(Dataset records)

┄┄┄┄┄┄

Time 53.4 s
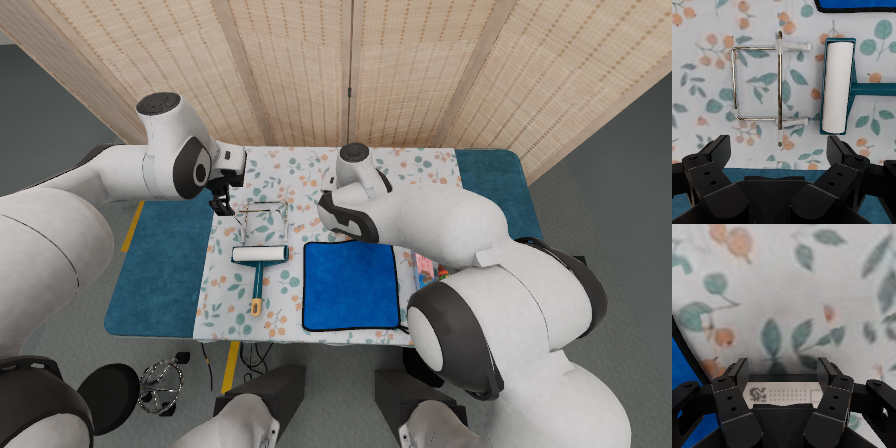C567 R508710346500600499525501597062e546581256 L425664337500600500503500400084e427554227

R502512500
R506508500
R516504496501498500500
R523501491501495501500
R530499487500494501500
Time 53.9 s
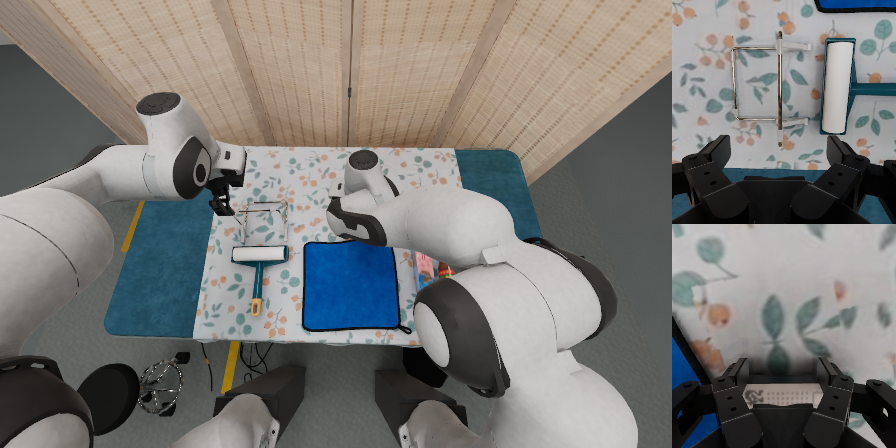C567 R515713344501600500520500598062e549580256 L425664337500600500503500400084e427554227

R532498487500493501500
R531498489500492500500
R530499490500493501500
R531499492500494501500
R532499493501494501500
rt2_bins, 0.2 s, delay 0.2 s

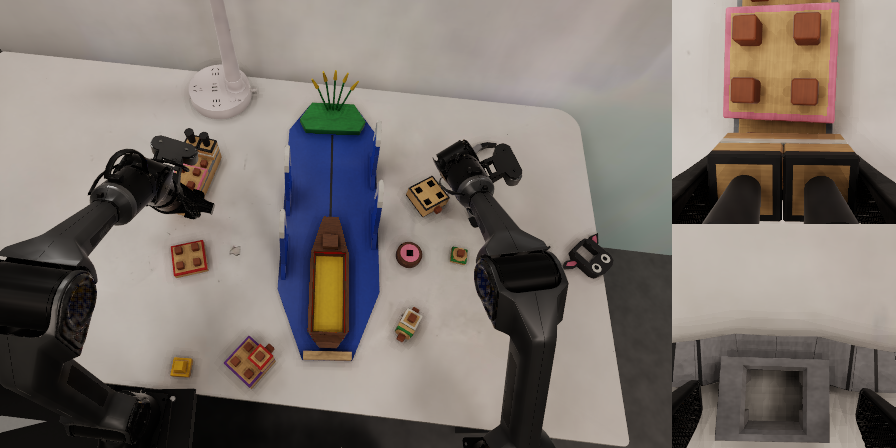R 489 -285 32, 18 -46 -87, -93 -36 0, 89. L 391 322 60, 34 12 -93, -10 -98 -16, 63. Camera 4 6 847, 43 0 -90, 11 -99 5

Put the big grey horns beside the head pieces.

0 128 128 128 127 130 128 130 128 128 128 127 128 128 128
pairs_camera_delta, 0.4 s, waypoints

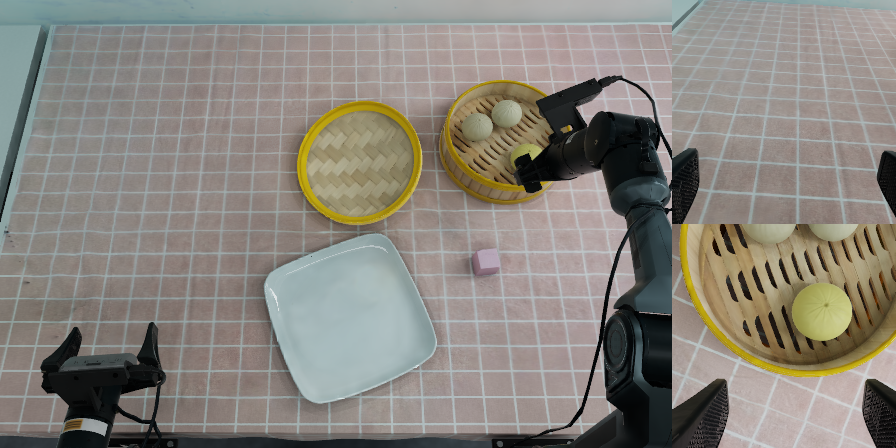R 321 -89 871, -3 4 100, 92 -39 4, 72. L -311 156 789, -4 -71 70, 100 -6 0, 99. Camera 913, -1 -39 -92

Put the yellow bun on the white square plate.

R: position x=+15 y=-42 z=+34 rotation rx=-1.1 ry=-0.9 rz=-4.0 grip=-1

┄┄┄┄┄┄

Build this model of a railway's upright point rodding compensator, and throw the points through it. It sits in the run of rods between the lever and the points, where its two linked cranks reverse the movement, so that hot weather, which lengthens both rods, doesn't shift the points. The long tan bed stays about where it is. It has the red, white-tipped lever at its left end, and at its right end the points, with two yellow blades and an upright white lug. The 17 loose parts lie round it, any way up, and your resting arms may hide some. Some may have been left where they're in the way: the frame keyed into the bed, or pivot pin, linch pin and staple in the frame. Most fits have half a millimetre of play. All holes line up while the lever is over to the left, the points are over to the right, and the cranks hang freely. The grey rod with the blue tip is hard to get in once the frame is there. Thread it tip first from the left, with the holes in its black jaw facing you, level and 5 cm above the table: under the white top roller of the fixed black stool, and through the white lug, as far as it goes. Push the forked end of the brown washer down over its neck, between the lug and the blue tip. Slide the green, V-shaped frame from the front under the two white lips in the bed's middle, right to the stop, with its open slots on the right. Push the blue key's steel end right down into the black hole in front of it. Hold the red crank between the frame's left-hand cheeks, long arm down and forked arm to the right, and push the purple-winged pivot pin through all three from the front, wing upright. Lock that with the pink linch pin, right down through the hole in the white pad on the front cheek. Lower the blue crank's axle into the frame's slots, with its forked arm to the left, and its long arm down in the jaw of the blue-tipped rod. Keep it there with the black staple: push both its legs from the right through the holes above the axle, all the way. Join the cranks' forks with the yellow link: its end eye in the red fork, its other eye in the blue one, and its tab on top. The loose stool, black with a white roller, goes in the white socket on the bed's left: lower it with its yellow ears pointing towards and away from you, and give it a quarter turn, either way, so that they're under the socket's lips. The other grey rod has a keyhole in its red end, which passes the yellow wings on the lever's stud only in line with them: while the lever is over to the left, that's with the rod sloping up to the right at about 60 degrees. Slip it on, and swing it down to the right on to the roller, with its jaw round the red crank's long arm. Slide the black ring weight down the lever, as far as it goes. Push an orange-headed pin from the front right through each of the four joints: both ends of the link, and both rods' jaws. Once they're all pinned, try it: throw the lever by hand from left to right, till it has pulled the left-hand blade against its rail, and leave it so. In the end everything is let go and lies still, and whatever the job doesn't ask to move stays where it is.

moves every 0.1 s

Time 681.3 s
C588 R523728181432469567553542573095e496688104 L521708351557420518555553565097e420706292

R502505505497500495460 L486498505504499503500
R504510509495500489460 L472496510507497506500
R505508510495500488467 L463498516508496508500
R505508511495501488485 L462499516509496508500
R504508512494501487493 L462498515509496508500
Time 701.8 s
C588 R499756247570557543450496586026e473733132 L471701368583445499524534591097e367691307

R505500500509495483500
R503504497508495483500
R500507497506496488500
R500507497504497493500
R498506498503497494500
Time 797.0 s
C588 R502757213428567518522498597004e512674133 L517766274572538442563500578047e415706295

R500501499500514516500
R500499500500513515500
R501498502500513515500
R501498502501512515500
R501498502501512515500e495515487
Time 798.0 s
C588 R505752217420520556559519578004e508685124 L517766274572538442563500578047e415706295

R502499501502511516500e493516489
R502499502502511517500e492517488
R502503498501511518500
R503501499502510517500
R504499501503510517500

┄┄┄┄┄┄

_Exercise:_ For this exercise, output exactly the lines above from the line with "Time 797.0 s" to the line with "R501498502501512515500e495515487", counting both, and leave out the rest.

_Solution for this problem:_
Time 797.0 s
C588 R502757213428567518522498597004e512674133 L517766274572538442563500578047e415706295

R500501499500514516500
R500499500500513515500
R501498502500513515500
R501498502501512515500
R501498502501512515500e495515487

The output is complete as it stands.